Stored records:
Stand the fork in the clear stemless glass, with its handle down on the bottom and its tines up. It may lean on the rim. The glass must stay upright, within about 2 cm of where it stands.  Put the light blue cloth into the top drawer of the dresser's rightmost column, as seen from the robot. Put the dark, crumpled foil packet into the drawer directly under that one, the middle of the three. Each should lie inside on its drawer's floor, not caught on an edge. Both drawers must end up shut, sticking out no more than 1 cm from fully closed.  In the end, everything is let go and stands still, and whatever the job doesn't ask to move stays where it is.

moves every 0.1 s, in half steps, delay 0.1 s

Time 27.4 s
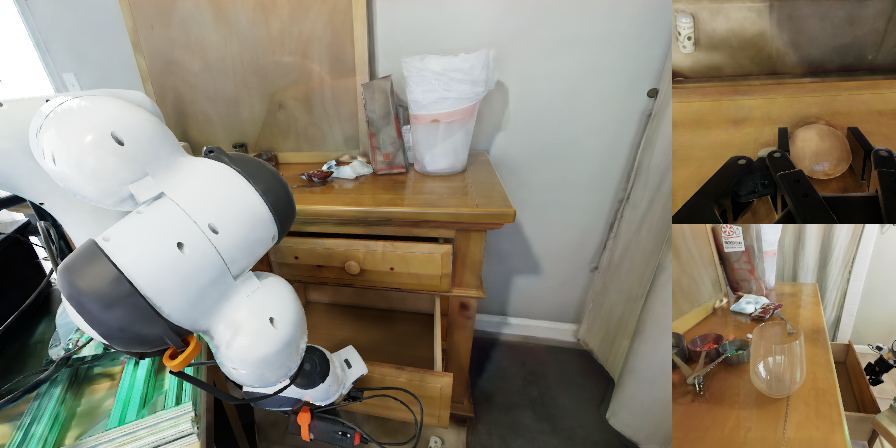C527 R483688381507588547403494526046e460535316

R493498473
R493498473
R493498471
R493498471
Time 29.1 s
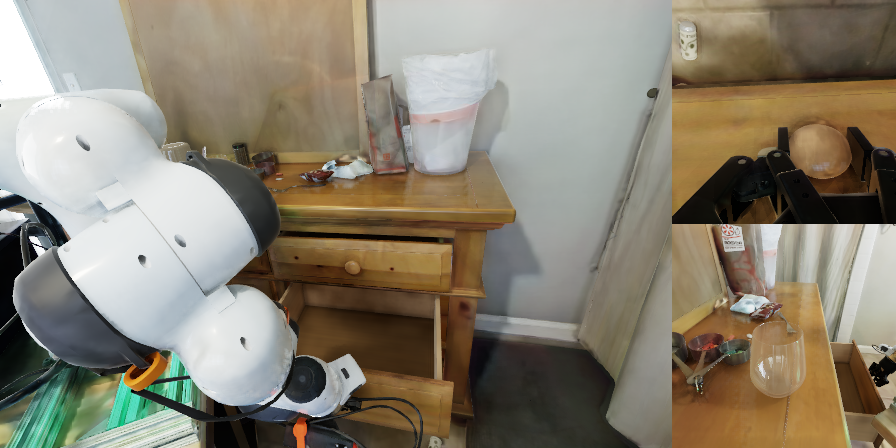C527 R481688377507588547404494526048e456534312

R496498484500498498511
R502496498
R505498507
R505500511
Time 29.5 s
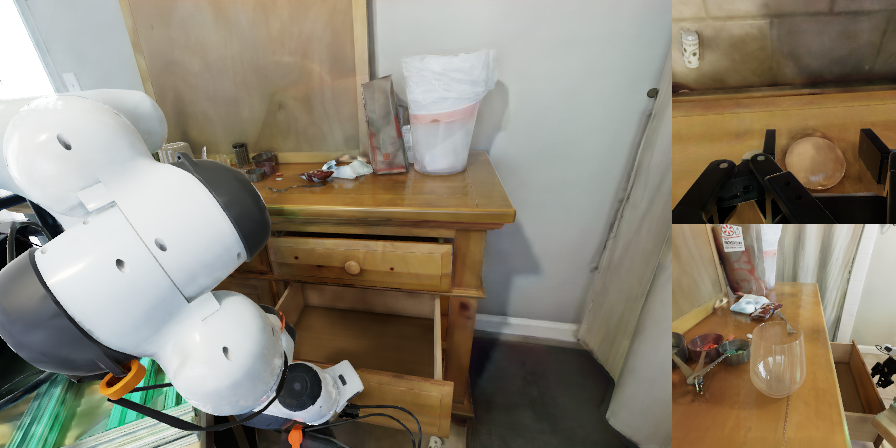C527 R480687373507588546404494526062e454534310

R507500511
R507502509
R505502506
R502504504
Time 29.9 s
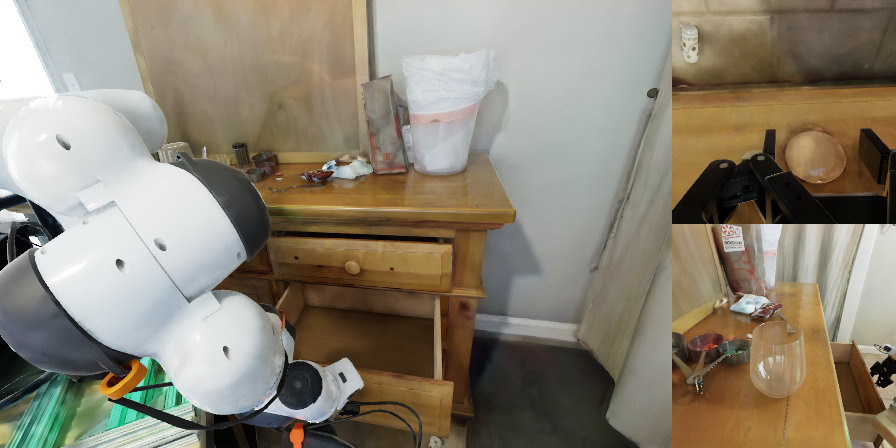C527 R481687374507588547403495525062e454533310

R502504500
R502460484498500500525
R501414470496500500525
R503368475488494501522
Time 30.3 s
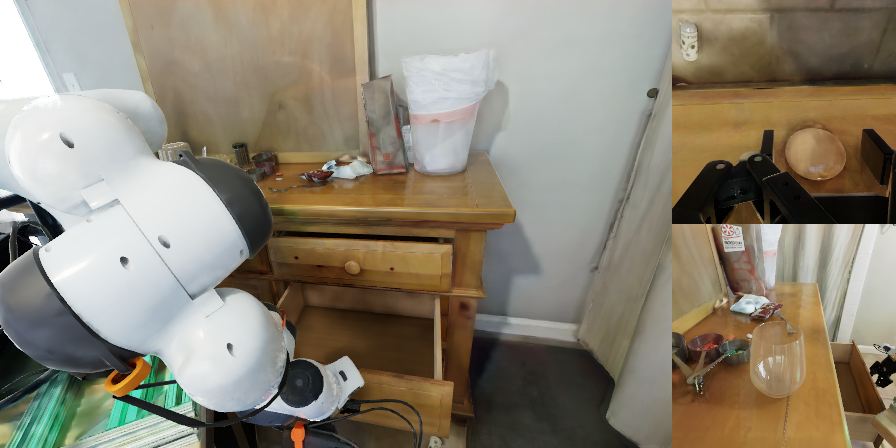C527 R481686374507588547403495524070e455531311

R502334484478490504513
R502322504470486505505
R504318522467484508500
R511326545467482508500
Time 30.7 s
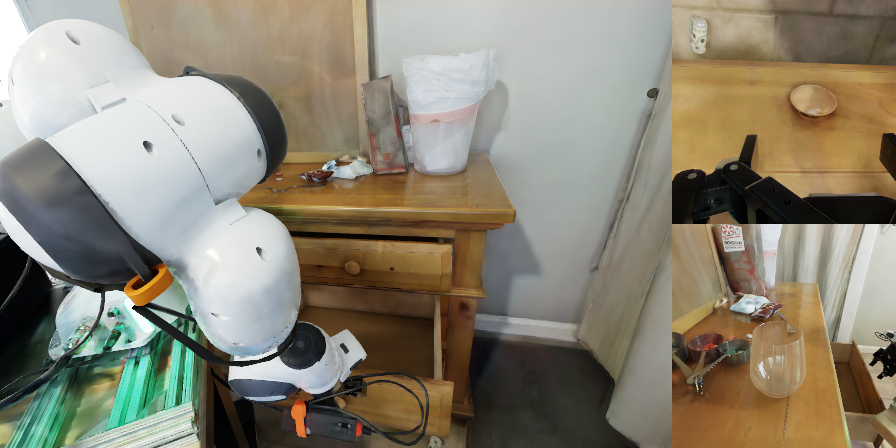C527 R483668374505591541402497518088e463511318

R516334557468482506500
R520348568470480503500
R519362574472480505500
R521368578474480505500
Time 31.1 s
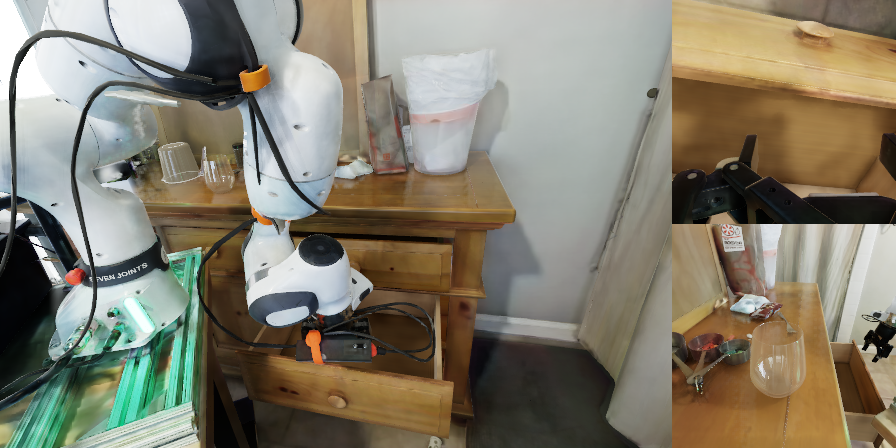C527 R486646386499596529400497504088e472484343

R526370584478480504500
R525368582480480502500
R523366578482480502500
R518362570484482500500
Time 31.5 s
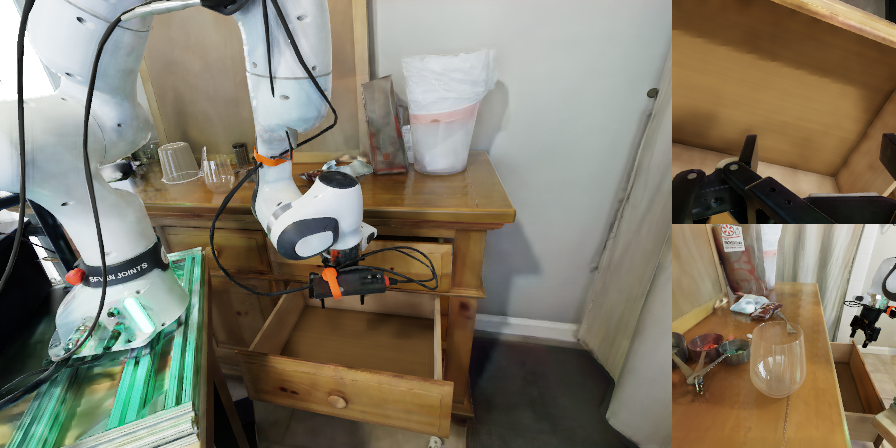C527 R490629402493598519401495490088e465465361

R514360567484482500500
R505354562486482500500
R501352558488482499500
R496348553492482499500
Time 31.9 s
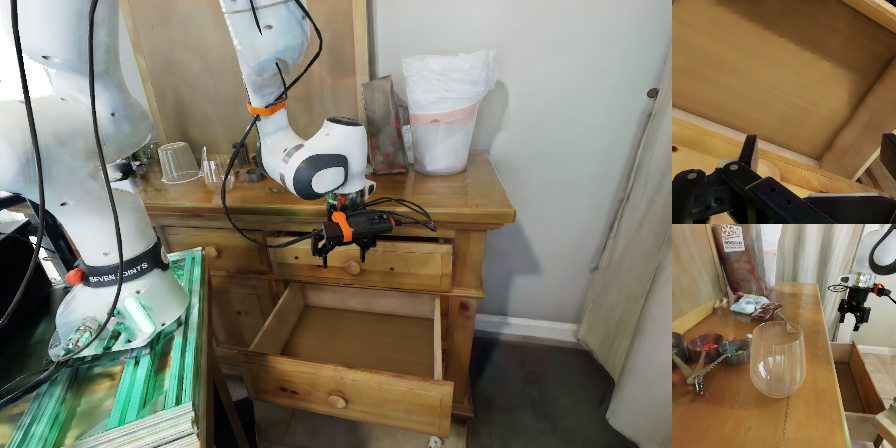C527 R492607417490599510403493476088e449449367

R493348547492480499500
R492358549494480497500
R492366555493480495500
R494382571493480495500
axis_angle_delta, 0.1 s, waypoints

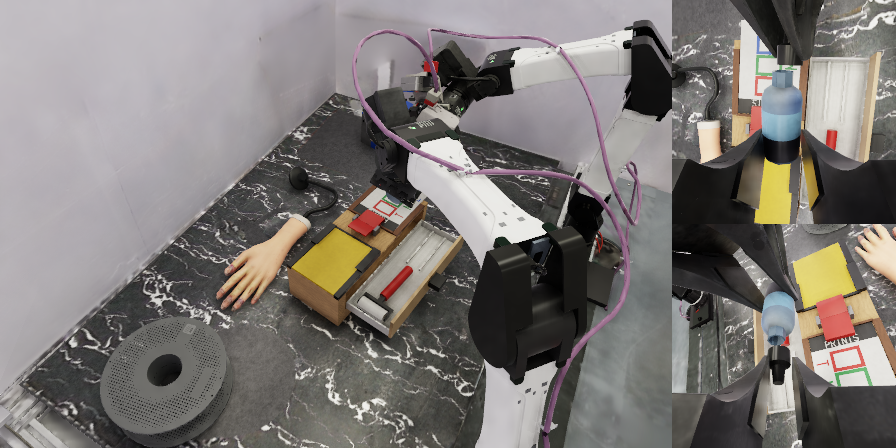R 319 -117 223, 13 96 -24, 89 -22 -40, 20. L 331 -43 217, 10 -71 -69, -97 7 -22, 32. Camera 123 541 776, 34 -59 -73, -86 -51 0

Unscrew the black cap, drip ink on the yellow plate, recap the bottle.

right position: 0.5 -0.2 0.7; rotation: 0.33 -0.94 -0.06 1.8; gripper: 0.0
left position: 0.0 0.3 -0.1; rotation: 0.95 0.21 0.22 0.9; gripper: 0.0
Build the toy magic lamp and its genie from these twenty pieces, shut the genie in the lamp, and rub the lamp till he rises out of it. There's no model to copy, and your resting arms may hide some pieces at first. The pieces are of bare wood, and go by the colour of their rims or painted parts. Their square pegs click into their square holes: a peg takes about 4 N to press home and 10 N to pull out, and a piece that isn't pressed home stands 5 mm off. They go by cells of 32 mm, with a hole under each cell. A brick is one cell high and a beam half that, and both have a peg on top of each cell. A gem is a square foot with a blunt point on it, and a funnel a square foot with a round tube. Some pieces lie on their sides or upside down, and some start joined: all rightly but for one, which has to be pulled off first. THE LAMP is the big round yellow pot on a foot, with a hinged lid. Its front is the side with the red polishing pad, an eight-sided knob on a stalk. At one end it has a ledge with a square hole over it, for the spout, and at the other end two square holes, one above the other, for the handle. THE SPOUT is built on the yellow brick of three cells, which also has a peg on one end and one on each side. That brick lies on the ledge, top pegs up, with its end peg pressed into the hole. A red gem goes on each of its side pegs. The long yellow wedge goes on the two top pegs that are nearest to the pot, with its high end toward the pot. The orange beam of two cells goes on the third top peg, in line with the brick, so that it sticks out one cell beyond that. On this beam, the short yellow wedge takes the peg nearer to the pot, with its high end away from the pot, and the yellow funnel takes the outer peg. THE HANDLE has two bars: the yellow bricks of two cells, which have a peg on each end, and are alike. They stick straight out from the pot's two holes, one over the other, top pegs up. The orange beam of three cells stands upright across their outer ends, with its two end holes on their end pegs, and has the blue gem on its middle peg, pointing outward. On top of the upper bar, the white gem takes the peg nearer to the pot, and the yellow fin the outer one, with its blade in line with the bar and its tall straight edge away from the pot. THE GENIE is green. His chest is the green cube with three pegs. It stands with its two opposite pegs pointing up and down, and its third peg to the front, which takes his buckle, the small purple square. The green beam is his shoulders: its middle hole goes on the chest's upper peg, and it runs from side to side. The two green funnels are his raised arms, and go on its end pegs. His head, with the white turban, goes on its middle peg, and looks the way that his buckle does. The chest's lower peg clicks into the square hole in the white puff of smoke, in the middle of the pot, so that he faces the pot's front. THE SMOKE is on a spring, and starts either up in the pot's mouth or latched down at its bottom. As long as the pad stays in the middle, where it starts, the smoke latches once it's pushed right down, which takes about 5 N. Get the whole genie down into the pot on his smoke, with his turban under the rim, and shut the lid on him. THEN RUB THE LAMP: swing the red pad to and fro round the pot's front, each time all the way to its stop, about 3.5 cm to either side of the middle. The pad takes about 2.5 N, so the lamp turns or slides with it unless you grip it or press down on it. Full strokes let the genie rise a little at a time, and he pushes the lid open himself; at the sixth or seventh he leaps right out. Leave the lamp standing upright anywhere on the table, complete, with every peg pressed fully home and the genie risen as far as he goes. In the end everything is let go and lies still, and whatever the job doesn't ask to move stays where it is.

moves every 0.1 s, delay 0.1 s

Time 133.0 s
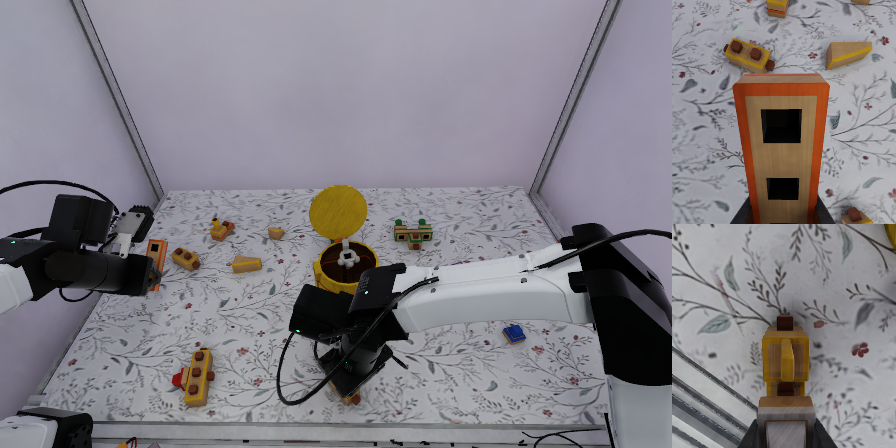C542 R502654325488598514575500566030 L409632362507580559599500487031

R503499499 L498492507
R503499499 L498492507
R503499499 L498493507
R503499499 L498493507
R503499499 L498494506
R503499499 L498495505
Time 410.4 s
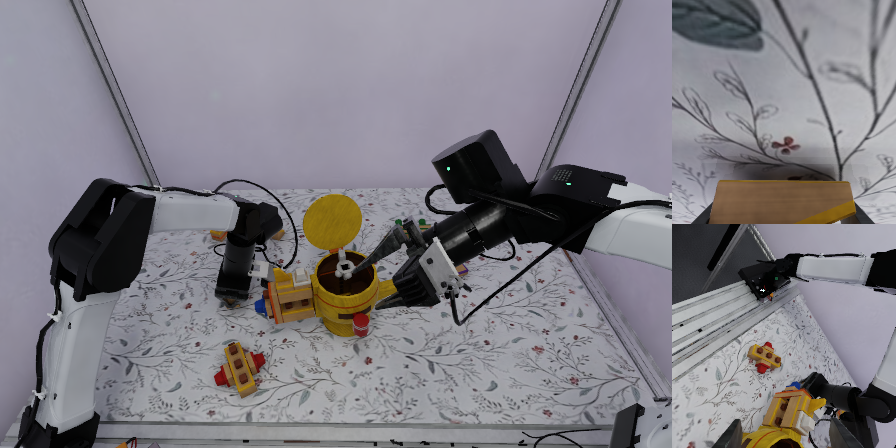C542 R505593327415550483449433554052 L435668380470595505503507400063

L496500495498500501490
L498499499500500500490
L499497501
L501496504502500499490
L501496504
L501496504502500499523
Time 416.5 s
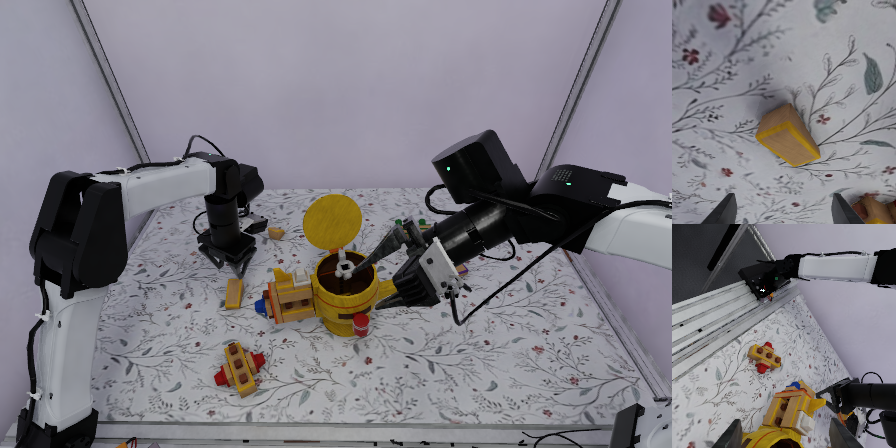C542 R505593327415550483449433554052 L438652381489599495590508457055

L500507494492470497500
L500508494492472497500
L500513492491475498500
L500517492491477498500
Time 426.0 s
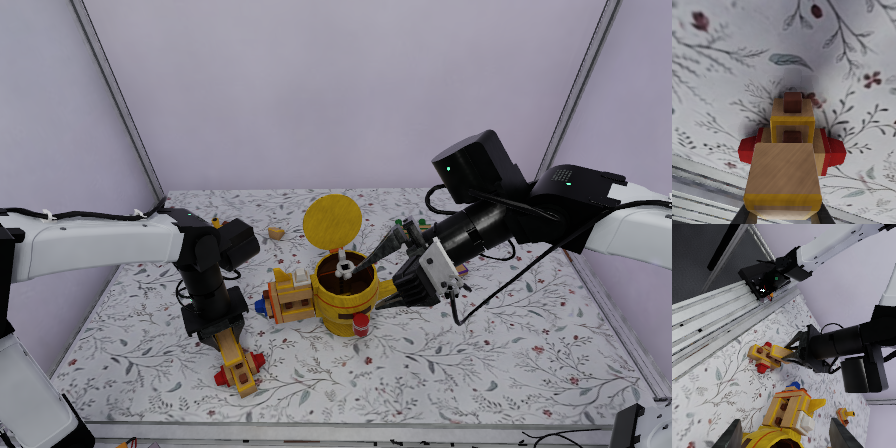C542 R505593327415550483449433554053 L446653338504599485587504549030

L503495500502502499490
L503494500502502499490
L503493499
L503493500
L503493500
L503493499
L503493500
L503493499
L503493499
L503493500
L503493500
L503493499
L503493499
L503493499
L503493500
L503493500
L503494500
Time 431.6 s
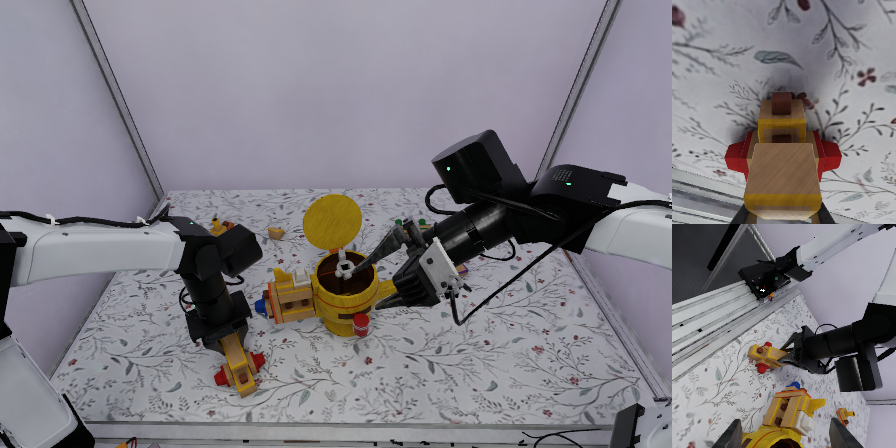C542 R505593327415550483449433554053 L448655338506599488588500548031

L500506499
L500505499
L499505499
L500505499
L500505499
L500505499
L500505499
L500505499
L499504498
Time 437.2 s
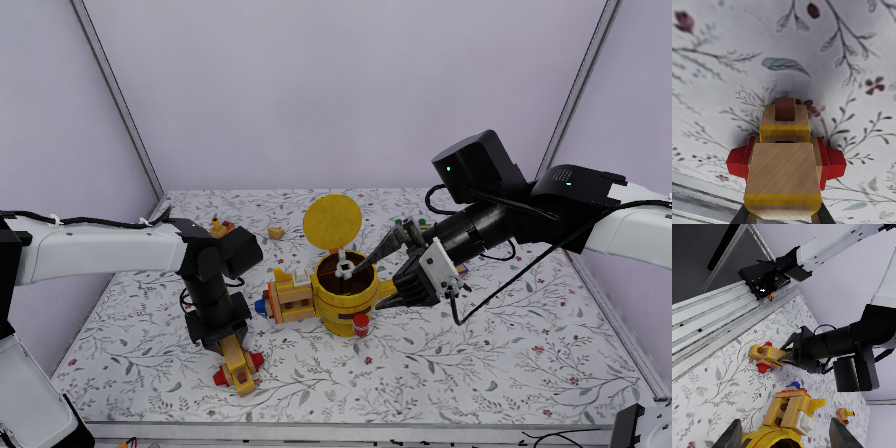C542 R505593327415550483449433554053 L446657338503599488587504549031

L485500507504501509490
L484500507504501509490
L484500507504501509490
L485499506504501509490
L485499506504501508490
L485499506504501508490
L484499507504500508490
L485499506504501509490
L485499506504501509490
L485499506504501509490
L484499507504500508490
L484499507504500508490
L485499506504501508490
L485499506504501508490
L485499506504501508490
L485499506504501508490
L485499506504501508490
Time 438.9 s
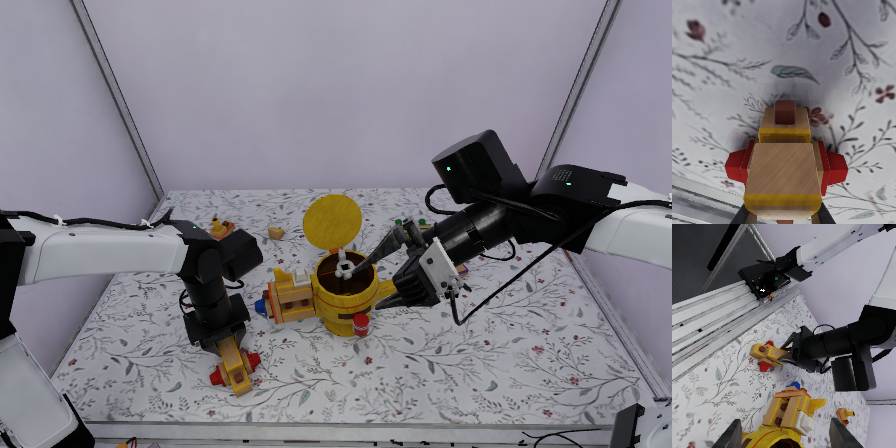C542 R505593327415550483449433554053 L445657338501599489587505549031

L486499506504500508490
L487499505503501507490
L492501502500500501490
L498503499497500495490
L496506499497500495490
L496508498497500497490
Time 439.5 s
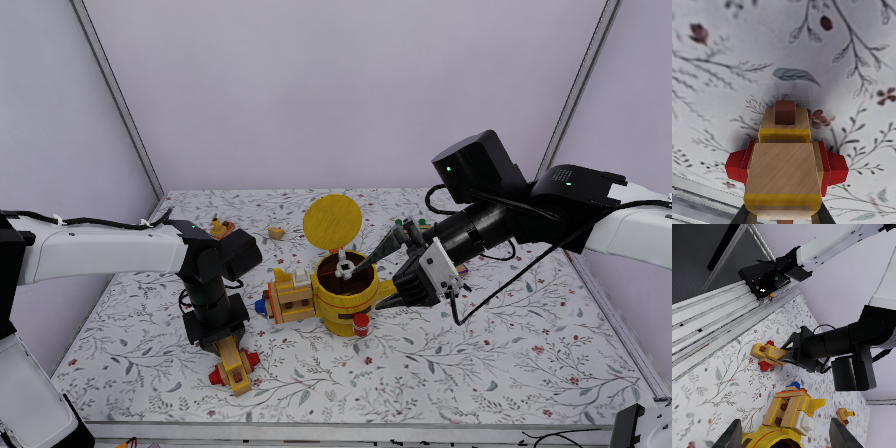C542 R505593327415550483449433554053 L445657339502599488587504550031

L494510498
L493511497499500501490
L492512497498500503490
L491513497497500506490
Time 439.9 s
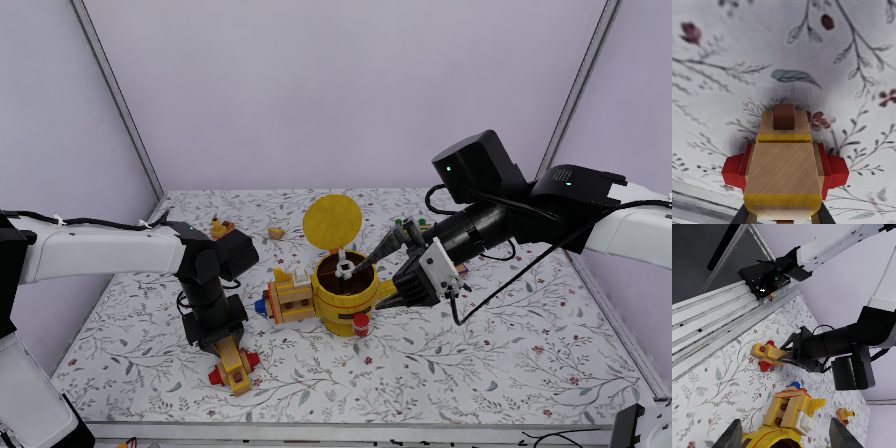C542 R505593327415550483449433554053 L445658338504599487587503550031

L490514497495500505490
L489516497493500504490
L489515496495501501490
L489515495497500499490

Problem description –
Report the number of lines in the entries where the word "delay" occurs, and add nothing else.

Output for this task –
2